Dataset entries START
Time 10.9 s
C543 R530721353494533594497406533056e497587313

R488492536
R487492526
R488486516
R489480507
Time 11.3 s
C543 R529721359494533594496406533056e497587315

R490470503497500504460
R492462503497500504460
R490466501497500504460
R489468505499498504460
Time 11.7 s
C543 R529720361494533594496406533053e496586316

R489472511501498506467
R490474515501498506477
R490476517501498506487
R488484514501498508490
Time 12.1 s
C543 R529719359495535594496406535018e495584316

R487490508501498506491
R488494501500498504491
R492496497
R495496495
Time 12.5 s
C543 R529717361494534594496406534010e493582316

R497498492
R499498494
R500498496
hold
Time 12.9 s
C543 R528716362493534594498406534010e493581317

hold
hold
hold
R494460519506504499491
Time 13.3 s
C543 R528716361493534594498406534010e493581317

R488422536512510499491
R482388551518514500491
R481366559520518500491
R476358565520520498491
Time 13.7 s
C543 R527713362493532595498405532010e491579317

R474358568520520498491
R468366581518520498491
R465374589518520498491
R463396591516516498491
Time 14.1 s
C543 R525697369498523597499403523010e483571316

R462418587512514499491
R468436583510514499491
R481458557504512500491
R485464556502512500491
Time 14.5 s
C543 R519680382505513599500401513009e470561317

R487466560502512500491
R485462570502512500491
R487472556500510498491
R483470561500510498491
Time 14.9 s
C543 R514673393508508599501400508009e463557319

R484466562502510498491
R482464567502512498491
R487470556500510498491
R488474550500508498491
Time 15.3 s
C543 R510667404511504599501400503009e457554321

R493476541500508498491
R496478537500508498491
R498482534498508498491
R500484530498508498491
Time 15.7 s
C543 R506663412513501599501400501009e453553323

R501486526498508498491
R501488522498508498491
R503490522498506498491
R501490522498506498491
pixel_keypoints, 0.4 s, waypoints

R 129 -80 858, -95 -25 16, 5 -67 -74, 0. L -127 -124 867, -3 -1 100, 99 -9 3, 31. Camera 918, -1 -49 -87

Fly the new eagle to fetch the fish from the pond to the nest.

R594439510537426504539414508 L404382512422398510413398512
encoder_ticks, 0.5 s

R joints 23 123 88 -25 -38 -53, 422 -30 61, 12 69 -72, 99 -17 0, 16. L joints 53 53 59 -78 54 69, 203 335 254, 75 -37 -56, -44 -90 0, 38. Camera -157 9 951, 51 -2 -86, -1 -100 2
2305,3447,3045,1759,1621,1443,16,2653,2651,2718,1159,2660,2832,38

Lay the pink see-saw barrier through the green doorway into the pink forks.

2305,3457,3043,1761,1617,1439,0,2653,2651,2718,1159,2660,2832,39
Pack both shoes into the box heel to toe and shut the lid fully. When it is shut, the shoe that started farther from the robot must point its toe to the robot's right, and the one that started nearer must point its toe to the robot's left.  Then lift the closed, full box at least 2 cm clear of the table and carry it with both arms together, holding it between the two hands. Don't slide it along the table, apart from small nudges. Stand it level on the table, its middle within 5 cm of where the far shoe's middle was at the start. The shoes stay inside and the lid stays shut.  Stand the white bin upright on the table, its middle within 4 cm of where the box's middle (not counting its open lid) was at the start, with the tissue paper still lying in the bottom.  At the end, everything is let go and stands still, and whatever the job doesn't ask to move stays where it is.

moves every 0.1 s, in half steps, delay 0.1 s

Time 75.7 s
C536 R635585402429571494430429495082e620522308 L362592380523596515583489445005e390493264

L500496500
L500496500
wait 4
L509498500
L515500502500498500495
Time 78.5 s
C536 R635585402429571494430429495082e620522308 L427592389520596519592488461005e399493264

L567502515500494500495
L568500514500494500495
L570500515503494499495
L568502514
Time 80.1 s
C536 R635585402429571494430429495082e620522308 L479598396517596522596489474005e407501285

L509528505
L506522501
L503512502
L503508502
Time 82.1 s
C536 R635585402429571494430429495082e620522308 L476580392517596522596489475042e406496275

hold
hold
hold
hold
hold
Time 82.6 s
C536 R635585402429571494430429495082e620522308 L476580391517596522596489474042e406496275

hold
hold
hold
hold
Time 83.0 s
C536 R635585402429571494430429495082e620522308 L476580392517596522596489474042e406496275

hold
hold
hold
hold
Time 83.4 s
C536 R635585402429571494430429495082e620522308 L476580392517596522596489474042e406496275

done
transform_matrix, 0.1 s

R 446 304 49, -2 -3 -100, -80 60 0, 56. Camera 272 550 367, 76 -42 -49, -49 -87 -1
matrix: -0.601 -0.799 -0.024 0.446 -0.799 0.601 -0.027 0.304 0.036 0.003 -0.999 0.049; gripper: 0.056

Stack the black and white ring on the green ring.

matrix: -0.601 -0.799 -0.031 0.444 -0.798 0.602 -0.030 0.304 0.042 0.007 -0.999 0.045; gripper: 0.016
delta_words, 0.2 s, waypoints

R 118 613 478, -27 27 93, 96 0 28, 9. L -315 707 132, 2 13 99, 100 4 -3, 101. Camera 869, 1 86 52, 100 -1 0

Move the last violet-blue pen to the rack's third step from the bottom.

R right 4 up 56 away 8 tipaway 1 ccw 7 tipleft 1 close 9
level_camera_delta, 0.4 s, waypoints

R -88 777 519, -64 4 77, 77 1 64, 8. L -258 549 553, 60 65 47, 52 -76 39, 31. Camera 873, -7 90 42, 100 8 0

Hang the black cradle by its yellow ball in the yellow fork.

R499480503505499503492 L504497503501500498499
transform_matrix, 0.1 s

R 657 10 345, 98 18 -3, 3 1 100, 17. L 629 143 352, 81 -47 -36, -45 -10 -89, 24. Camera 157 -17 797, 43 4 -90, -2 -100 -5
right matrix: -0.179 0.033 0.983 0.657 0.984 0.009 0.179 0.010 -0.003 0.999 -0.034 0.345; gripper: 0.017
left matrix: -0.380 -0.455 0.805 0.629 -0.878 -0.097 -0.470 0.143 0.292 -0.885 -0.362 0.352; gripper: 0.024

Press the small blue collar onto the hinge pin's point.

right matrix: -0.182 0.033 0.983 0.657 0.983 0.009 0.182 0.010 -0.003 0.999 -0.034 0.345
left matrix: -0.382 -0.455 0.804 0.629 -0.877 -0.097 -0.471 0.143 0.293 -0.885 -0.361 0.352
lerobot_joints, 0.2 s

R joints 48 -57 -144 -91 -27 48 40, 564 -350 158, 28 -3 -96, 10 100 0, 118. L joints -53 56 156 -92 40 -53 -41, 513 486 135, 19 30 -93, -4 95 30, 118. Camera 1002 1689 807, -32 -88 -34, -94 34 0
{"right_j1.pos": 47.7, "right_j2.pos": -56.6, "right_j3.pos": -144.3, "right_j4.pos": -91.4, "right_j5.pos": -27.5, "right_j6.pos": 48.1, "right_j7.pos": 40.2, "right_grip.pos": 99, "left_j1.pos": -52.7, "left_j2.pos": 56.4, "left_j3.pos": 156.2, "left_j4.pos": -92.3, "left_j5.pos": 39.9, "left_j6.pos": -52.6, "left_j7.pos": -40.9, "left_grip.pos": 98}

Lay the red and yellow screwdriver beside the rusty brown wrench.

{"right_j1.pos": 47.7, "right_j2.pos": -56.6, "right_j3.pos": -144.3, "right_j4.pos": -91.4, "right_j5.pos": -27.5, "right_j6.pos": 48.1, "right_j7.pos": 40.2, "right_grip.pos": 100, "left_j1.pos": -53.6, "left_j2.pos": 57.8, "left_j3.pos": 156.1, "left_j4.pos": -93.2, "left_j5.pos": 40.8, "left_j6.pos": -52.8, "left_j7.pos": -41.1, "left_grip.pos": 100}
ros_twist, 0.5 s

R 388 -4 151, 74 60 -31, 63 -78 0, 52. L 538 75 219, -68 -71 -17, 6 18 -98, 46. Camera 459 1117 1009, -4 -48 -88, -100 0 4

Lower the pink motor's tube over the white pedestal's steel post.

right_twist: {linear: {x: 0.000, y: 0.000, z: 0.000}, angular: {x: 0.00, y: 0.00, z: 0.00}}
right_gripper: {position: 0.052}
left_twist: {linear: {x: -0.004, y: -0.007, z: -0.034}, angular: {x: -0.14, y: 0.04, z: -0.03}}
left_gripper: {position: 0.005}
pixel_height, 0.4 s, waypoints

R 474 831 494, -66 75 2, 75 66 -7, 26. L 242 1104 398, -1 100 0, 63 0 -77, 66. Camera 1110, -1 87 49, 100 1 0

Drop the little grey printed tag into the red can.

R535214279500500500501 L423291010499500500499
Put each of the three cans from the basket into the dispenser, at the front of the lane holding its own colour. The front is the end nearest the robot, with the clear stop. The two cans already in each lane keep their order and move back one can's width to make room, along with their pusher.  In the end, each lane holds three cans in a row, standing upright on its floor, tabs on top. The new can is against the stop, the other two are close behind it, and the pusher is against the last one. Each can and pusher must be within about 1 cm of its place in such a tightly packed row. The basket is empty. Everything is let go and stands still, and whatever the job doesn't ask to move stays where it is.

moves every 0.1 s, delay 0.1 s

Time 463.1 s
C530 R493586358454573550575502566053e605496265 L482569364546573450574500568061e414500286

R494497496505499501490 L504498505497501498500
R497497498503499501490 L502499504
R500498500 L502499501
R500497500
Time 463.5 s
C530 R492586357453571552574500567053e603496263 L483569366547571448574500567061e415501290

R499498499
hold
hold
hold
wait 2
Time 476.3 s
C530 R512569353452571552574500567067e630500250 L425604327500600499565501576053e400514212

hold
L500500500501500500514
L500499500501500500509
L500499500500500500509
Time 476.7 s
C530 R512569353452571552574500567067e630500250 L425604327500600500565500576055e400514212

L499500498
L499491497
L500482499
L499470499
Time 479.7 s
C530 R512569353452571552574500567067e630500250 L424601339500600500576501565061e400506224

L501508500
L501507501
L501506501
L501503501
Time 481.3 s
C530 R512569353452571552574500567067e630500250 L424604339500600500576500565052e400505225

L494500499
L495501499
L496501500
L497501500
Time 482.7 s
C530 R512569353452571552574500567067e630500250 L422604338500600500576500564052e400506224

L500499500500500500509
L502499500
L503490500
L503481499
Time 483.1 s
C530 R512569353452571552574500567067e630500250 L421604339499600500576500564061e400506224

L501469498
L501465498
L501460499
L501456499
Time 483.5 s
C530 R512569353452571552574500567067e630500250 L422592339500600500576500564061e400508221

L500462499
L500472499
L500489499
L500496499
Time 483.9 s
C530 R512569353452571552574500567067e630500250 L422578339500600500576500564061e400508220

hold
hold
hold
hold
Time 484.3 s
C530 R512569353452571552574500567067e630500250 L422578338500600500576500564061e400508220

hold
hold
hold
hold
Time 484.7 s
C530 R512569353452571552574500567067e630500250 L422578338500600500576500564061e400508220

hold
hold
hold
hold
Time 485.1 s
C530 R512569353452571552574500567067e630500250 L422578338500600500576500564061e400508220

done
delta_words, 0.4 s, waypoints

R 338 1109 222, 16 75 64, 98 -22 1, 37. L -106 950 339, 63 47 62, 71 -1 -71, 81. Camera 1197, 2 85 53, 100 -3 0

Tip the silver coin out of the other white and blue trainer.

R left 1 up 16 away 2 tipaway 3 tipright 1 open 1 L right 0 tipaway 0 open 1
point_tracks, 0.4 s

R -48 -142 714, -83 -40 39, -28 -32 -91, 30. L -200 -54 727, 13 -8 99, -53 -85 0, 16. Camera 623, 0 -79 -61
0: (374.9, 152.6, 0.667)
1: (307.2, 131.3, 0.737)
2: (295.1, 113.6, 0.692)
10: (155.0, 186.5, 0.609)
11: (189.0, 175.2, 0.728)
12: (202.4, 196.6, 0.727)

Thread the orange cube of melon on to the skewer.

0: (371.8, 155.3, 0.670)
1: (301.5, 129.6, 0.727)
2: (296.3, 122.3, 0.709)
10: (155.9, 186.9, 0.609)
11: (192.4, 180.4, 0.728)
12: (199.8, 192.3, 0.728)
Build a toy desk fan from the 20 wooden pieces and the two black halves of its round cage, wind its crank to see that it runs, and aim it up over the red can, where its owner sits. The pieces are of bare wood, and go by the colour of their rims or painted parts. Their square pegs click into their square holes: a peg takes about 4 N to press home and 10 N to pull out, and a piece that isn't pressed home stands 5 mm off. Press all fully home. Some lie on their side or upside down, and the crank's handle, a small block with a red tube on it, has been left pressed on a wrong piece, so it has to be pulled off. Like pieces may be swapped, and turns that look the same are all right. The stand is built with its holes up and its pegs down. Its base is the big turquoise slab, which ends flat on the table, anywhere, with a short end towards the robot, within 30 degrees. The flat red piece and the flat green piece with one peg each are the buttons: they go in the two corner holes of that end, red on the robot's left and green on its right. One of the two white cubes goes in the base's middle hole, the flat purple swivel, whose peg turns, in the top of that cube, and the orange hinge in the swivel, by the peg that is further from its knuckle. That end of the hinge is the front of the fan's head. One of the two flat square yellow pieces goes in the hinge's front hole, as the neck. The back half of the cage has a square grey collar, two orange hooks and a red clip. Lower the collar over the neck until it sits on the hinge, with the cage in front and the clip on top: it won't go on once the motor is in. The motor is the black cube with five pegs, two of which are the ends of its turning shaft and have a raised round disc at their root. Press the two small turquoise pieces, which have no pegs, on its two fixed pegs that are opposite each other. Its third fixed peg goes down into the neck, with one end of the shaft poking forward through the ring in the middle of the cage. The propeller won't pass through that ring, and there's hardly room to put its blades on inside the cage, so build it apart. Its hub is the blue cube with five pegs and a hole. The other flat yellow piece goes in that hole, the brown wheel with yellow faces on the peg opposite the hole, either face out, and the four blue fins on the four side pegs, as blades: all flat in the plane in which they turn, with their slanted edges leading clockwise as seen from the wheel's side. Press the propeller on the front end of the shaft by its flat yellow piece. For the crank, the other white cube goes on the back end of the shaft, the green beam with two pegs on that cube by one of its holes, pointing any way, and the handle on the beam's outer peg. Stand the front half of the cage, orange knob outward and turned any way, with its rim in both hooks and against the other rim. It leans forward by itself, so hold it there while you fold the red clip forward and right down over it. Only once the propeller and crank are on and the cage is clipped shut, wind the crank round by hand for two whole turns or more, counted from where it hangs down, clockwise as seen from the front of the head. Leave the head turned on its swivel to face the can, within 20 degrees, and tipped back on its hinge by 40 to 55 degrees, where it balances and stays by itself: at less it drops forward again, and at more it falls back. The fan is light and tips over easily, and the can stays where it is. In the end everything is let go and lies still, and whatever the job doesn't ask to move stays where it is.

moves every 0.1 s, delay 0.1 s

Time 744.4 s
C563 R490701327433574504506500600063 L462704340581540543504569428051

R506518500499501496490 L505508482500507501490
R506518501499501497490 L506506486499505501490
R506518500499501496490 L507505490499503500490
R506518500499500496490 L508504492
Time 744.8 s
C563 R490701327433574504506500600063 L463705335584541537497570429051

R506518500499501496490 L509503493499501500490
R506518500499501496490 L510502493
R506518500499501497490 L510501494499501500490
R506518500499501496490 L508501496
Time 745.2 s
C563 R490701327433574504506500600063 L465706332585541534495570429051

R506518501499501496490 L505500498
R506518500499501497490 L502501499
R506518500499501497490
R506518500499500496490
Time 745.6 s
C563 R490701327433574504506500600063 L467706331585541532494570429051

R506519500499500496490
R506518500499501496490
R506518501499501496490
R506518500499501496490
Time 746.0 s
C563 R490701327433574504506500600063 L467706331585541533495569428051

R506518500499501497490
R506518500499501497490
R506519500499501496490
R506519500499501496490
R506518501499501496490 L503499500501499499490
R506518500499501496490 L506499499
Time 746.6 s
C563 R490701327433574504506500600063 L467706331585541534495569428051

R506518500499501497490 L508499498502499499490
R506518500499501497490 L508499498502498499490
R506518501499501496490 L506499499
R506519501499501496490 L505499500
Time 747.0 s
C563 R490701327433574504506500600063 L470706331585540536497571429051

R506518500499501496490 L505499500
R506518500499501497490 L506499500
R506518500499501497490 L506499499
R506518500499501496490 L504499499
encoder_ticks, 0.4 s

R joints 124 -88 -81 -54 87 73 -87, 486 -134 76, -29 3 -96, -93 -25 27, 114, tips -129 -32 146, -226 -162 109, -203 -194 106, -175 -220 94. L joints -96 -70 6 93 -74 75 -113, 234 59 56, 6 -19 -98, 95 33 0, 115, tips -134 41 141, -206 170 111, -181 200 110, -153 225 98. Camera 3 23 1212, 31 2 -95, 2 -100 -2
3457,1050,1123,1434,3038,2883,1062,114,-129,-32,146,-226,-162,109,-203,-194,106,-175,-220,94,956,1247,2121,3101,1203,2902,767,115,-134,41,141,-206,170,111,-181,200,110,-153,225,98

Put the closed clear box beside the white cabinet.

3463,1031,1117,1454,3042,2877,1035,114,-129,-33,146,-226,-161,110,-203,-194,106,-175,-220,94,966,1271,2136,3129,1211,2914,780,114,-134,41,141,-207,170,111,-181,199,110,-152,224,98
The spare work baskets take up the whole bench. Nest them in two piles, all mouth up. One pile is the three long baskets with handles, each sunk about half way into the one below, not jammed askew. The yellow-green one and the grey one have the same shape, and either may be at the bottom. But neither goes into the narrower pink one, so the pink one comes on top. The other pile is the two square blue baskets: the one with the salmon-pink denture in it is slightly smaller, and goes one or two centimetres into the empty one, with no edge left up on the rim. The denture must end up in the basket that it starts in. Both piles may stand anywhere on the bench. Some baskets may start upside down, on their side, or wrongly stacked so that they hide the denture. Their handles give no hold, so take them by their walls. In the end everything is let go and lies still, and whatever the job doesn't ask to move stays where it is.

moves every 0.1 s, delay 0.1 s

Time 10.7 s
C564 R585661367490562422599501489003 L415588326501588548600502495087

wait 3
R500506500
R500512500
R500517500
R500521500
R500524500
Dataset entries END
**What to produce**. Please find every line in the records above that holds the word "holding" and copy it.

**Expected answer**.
Pack both shoes into the box heel to toe and shut the lid fully. When it is shut, the shoe that started farther from the robot must point its toe to the robot's right, and the one that started nearer must point its toe to the robot's left.  Then lift the closed, full box at least 2 cm clear of the table and carry it with both arms together, holding it between the two hands. Don't slide it along the table, apart from small nudges. Stand it level on the table, its middle within 5 cm of where the far shoe's middle was at the start. The shoes stay inside and the lid stays shut.  Stand the white bin upright on the table, its middle within 4 cm of where the box's middle (not counting its open lid) was at the start, with the tissue paper still lying in the bottom.  At the end, everything is let go and stands still, and whatever the job doesn't ask to move stays where it is.
Put each of the three cans from the basket into the dispenser, at the front of the lane holding its own colour. The front is the end nearest the robot, with the clear stop. The two cans already in each lane keep their order and move back one can's width to make room, along with their pusher.  In the end, each lane holds three cans in a row, standing upright on its floor, tabs on top. The new can is against the stop, the other two are close behind it, and the pusher is against the last one. Each can and pusher must be within about 1 cm of its place in such a tightly packed row. The basket is empty. Everything is let go and stands still, and whatever the job doesn't ask to move stays where it is.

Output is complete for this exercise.